Jiuzi Holdings recently unveiled a major asset reshuffle proposal, aiming to issue equity in exchange for 10,000 Bitcoin in a transaction valued at roughly $1 billion. If completed, Bitcoin would become a core balance sheet asset, drawing widespread attention to valuation methods, accounting treatments, and risk management frameworks.

According to Yahoo Finance data as of March 2, 2026, JZXN shares were trading around $1.16. At that price, raising $1 billion would require issuing approximately 860 million new shares, significantly diluting existing shareholders. Market reaction will hinge on key variables such as the final issuance price, lock-up arrangements, and the investor base.

Specific deal terms remain undisclosed, including the Bitcoin pricing reference, equity valuation methodology, number of shares to be issued, and potential lock-up periods.

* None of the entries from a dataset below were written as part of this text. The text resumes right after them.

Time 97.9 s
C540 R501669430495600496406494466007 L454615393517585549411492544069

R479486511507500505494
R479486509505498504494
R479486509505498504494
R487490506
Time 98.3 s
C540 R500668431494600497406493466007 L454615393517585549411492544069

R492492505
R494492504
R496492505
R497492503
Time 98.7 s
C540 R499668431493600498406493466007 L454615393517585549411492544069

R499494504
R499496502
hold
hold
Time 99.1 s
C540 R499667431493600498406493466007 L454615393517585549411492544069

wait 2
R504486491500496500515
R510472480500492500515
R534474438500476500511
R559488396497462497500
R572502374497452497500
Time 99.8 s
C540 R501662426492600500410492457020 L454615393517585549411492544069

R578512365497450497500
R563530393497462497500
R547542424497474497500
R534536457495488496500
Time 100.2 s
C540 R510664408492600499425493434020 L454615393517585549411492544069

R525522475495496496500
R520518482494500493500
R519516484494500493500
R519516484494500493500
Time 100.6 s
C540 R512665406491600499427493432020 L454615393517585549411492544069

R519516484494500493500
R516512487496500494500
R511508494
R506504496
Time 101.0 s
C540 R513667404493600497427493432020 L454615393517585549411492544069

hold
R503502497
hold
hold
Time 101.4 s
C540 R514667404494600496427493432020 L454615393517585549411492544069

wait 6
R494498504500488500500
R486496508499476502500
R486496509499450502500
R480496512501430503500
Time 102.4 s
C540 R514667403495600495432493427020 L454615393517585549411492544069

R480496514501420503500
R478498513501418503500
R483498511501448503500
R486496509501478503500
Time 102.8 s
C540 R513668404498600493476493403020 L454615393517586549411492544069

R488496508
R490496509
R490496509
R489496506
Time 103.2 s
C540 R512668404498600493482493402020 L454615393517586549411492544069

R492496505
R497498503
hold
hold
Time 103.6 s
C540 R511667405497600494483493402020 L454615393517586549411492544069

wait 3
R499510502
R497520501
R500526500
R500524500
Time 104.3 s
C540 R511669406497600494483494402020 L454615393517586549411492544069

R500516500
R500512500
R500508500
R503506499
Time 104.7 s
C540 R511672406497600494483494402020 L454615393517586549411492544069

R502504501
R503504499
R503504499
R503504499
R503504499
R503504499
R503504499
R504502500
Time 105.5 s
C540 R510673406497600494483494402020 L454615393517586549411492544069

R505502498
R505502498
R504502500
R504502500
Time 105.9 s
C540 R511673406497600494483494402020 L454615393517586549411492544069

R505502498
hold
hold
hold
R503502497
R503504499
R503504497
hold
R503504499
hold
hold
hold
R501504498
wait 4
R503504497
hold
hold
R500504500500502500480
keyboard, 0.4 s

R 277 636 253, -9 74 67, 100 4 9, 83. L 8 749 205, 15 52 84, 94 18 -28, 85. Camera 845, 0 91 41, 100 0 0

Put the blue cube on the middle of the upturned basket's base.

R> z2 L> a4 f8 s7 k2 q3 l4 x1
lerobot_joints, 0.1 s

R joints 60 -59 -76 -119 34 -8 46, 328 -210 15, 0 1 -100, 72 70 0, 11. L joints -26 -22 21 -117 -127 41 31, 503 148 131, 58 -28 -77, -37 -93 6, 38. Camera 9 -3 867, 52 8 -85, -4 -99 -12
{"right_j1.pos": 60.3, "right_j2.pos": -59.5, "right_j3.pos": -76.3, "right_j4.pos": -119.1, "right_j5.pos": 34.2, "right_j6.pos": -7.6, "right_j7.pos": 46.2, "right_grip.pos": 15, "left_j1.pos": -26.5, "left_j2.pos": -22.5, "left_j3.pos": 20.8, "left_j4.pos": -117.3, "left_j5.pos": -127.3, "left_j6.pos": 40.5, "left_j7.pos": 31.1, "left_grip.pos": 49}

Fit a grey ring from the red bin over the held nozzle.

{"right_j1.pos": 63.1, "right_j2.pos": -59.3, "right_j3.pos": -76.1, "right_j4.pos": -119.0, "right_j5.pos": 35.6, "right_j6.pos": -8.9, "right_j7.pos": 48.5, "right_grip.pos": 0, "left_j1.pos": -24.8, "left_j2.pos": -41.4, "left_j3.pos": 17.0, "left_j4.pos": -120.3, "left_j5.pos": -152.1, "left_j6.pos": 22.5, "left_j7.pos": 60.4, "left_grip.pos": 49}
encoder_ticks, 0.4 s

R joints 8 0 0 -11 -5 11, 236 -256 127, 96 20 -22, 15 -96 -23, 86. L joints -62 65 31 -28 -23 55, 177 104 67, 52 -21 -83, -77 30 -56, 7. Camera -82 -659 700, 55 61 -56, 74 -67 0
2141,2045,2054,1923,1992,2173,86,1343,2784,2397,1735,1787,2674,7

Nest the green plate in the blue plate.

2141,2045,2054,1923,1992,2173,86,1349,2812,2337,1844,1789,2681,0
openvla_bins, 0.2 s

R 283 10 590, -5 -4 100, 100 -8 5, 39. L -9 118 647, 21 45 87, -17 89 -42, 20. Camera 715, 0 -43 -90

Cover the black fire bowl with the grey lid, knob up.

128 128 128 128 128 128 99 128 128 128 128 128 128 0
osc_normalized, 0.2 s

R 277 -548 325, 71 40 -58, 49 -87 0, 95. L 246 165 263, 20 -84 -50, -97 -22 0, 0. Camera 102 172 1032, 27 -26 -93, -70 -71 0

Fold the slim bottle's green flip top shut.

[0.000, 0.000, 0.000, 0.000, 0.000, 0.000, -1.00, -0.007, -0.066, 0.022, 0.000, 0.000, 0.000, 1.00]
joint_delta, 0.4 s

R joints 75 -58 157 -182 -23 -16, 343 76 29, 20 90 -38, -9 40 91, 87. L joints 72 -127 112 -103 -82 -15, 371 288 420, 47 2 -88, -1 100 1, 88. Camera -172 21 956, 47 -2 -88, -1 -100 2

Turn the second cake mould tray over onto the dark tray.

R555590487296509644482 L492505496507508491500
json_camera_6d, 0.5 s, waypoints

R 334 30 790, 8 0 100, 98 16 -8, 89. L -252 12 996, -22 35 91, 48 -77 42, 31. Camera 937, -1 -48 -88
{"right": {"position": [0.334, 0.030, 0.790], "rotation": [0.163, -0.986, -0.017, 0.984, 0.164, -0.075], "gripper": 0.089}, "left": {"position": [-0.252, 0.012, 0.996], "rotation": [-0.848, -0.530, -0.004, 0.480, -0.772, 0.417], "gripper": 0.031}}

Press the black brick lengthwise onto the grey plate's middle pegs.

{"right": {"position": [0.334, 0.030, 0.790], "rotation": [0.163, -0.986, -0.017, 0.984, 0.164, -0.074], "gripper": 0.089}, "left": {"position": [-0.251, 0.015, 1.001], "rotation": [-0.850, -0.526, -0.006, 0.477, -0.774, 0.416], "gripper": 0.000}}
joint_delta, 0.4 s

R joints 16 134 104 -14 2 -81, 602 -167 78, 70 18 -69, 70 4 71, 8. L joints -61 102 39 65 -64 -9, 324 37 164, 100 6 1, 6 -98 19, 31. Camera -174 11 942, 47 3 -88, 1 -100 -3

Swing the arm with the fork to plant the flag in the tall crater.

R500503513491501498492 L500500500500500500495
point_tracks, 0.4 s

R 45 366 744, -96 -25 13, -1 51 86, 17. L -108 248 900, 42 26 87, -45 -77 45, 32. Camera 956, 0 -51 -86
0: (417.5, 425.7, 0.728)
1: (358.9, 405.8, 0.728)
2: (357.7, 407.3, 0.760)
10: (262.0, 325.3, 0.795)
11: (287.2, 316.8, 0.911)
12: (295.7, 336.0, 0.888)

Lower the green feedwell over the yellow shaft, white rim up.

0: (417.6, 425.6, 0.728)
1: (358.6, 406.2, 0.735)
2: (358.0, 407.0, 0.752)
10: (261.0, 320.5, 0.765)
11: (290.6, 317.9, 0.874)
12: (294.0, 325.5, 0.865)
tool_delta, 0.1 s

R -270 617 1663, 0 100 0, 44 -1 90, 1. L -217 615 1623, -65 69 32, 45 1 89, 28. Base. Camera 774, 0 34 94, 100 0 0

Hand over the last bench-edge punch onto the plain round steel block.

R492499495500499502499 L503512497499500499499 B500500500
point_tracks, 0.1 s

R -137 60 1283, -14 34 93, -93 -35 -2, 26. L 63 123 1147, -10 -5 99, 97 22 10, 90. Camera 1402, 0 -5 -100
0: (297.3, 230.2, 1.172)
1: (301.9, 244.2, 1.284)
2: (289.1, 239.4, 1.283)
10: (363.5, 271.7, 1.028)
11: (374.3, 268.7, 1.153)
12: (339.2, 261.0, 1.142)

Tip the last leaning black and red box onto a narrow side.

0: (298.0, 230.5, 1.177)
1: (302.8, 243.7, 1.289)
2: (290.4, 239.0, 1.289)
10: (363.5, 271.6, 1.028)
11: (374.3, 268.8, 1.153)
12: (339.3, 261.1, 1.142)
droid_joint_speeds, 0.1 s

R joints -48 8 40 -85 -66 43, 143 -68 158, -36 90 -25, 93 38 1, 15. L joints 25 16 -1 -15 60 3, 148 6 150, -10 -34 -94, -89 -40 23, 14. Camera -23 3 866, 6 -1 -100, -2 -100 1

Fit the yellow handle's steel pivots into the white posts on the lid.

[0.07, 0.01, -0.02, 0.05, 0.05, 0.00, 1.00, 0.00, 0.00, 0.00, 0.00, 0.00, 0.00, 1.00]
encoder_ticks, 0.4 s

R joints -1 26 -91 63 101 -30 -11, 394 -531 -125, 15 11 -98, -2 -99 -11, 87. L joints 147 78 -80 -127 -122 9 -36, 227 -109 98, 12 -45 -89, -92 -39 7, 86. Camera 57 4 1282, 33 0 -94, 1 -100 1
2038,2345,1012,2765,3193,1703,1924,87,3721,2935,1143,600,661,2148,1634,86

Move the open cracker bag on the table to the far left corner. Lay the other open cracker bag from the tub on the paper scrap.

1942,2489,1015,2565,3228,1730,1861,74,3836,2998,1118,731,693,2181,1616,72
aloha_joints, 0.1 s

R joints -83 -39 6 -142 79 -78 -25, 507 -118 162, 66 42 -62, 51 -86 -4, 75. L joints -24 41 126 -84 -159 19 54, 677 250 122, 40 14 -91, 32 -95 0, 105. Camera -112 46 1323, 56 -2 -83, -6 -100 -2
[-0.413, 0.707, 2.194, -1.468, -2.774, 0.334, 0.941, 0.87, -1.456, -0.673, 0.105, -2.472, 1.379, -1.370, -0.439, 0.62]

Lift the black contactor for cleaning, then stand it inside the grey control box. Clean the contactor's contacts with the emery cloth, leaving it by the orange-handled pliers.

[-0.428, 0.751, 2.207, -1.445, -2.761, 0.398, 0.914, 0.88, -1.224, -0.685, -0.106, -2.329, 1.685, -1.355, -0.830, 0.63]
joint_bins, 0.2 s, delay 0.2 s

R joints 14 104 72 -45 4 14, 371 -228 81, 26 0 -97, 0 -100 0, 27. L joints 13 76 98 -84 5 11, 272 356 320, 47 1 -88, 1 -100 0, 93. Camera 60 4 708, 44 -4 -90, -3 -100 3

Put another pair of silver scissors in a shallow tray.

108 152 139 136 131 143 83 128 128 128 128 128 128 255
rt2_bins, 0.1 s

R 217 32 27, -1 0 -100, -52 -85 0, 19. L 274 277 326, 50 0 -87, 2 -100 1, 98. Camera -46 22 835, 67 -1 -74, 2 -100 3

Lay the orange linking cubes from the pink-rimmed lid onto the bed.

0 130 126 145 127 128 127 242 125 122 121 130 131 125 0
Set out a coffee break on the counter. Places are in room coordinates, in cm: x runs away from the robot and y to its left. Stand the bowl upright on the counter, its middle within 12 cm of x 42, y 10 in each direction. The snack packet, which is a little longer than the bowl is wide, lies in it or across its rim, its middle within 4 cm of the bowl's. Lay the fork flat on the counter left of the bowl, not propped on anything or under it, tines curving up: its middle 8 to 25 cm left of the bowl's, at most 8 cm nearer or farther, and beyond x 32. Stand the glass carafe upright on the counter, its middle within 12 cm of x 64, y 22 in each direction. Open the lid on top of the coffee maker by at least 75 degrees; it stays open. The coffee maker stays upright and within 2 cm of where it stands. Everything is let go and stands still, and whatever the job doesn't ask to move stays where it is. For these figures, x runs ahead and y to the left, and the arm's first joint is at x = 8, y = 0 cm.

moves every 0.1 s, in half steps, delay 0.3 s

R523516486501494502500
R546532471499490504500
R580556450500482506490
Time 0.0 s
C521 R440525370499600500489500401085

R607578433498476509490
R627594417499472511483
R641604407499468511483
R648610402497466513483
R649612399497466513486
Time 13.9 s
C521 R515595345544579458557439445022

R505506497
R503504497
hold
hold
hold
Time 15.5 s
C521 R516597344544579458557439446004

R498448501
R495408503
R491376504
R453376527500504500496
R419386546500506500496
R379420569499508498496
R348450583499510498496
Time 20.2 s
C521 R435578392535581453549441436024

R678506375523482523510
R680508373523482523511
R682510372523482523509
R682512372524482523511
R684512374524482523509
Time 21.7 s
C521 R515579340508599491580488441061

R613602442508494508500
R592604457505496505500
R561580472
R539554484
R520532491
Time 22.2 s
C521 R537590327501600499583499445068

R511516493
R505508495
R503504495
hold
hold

Details on Bitcoin custody arrangements, multi-signature wallet structures, independent audit procedures, fair value measurement standards, and balance sheet management mechanisms will also need to be spelled out in subsequent filings.
As a Nasdaq-listed company, the transaction must comply with SEC disclosure requirements and exchange listing rules. The market is closely watching the counterparty identities, regulatory approval progress, and whether Jiuzi will establish a dedicated digital asset governance framework to ensure asset security and compliant operations.
Bitcoin is currently trading near $72,921 with daily volatility hovering around 4.5%, and the RSI indicator sits in neutral territory. The broader market backdrop is neutral for the deal, but true sentiment will depend on the release and execution pace of official documentation.
Summary: Jiuzi Holdings’ proposed $1 billion equity-for-Bitcoin swap would mark another listed company allocating BTC, sparking concerns over dilution, accounting, and regulatory compliance.